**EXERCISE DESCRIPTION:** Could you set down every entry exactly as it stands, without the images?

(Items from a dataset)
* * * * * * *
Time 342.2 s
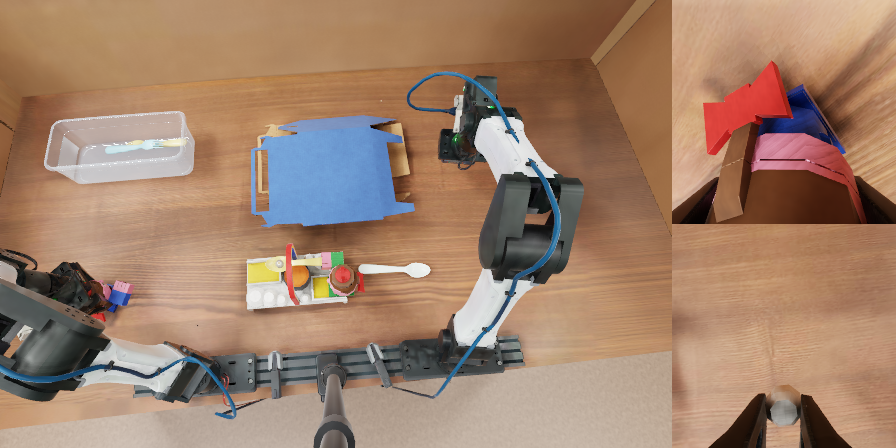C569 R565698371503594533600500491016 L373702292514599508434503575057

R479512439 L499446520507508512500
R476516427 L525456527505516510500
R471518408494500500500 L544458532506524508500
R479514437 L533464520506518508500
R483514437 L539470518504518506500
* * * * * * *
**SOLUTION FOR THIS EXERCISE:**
Time 342.2 s
C569 R565698371503594533600500491016 L373702292514599508434503575057

R479512439 L499446520507508512500
R476516427 L525456527505516510500
R471518408494500500500 L544458532506524508500
R479514437 L533464520506518508500
R483514437 L539470518504518506500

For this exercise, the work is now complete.